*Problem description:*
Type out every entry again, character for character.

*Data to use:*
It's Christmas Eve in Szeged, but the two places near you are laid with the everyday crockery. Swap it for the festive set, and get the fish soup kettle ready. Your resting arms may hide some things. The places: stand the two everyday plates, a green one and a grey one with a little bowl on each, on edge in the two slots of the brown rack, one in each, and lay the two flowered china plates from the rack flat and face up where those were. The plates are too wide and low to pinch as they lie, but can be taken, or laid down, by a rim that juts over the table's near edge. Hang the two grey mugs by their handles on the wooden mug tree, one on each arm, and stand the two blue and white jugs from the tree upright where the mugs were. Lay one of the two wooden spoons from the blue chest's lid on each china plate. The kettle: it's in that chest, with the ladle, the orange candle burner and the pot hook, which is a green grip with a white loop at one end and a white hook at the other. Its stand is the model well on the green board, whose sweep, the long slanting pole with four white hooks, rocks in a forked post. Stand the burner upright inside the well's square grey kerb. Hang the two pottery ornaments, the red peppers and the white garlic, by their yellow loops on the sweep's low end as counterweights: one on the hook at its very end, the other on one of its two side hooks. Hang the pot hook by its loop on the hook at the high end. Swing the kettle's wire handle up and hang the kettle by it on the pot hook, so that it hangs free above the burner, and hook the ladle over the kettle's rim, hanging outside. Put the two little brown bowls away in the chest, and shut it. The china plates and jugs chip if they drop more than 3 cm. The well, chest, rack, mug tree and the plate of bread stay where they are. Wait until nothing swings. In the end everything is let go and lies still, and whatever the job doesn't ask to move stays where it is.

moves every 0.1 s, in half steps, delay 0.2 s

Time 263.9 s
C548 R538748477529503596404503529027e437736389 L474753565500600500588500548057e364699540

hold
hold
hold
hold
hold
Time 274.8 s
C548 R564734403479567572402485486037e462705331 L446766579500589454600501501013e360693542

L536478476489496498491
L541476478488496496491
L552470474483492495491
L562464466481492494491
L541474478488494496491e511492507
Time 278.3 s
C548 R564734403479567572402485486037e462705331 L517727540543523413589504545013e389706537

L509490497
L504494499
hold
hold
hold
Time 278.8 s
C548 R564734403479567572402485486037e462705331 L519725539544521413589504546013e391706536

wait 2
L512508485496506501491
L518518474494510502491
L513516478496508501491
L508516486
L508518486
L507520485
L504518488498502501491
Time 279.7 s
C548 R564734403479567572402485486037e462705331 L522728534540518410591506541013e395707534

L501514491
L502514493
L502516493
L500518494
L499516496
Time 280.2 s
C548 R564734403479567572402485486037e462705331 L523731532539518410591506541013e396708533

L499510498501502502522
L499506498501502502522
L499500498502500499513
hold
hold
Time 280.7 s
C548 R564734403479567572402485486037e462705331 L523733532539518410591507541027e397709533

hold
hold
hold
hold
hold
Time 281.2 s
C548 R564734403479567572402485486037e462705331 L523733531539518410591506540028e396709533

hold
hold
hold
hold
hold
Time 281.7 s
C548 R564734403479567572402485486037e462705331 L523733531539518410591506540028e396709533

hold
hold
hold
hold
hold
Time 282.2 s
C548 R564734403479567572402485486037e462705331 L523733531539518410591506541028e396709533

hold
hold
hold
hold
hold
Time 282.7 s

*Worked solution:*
It's Christmas Eve in Szeged, but the two places near you are laid with the everyday crockery. Swap it for the festive set, and get the fish soup kettle ready. Your resting arms may hide some things. The places: stand the two everyday plates, a green one and a grey one with a little bowl on each, on edge in the two slots of the brown rack, one in each, and lay the two flowered china plates from the rack flat and face up where those were. The plates are too wide and low to pinch as they lie, but can be taken, or laid down, by a rim that juts over the table's near edge. Hang the two grey mugs by their handles on the wooden mug tree, one on each arm, and stand the two blue and white jugs from the tree upright where the mugs were. Lay one of the two wooden spoons from the blue chest's lid on each china plate. The kettle: it's in that chest, with the ladle, the orange candle burner and the pot hook, which is a green grip with a white loop at one end and a white hook at the other. Its stand is the model well on the green board, whose sweep, the long slanting pole with four white hooks, rocks in a forked post. Stand the burner upright inside the well's square grey kerb. Hang the two pottery ornaments, the red peppers and the white garlic, by their yellow loops on the sweep's low end as counterweights: one on the hook at its very end, the other on one of its two side hooks. Hang the pot hook by its loop on the hook at the high end. Swing the kettle's wire handle up and hang the kettle by it on the pot hook, so that it hangs free above the burner, and hook the ladle over the kettle's rim, hanging outside. Put the two little brown bowls away in the chest, and shut it. The china plates and jugs chip if they drop more than 3 cm. The well, chest, rack, mug tree and the plate of bread stay where they are. Wait until nothing swings. In the end everything is let go and lies still, and whatever the job doesn't ask to move stays where it is.

moves every 0.1 s, in half steps, delay 0.2 s

Time 263.9 s
C548 R538748477529503596404503529027e437736389 L474753565500600500588500548057e364699540

hold
hold
hold
hold
hold
Time 274.8 s
C548 R564734403479567572402485486037e462705331 L446766579500589454600501501013e360693542

L536478476489496498491
L541476478488496496491
L552470474483492495491
L562464466481492494491
L541474478488494496491e511492507
Time 278.3 s
C548 R564734403479567572402485486037e462705331 L517727540543523413589504545013e389706537

L509490497
L504494499
hold
hold
hold
Time 278.8 s
C548 R564734403479567572402485486037e462705331 L519725539544521413589504546013e391706536

wait 2
L512508485496506501491
L518518474494510502491
L513516478496508501491
L508516486
L508518486
L507520485
L504518488498502501491
Time 279.7 s
C548 R564734403479567572402485486037e462705331 L522728534540518410591506541013e395707534

L501514491
L502514493
L502516493
L500518494
L499516496
Time 280.2 s
C548 R564734403479567572402485486037e462705331 L523731532539518410591506541013e396708533

L499510498501502502522
L499506498501502502522
L499500498502500499513
hold
hold
Time 280.7 s
C548 R564734403479567572402485486037e462705331 L523733532539518410591507541027e397709533

hold
hold
hold
hold
hold
Time 281.2 s
C548 R564734403479567572402485486037e462705331 L523733531539518410591506540028e396709533

hold
hold
hold
hold
hold
Time 281.7 s
C548 R564734403479567572402485486037e462705331 L523733531539518410591506540028e396709533

hold
hold
hold
hold
hold
Time 282.2 s
C548 R564734403479567572402485486037e462705331 L523733531539518410591506541028e396709533

hold
hold
hold
hold
hold
Time 282.7 s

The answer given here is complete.